Chen RE, Winkler ES, Case JB, Aziati ID, Bricker TL, Joshi A, Darling T, Ying B, Errico JM, Shrihari S, VanBlargan LA, Xie X, Gilchuk P, Zost SJ, Droit L, Liu Z, Stumpf S. , Wang D, Handley SA, Stine WB, Shi PY, Davis-Gardner ME, Suthar MS, Knight MG, Andino R, Chiu CY, Ellebedy AH, Fremont DH, Whelan SPJ, Crowe JE, Purcell L, Corti D, Boon ACM , Diamond MS. In vivo efficacy of monoclonal antibodies against SARS-CoV-2 variant strains. Nature. June 21, 2021. DOI: 10.1038 / s41586-021-03720-y

This study was supported by the National Institutes of Health (NIH) Grant and Contract Numbers R01 AI157155, U01 AI151810, U01 AI141990, R01 AI118938, 75N93019C00051, HHSN272201400006C, HHSN272201400008C, and HHSN75N93019C00074; the Children’s Discovery Institute, grant number PDII2018702; the Defense Advanced Research Project Agency, Grant No. HR0011-18-2-0001; the Dolly Parton COVID-19 Research Fund at Vanderbilt University; Quick grants; the Mercatus Center at George Mason University; and the Future Insight Prize from Merck KGaA.

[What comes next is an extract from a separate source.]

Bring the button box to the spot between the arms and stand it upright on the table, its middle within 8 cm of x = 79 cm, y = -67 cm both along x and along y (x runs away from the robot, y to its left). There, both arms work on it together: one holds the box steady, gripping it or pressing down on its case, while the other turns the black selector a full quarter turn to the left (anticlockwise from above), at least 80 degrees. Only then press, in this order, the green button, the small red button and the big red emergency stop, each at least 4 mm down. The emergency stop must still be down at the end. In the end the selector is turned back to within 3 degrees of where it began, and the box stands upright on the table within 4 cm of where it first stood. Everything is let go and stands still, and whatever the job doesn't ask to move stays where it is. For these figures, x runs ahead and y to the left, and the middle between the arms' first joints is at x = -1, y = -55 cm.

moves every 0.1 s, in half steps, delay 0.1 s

The 1,500 faculty physicians at Washington University School of Medicine are also the medical staff for the Barnes-Jewish and St. Louis Children’s Hospitals. The School of Medicine is a leader in medical research, teaching, and patient care and consistently ranks among the top medical schools in the country according to the US News & World Report. The School of Medicine is affiliated with BJC HealthCare through its affiliation with Barnes-Jewish and St. Louis Children’s Hospital.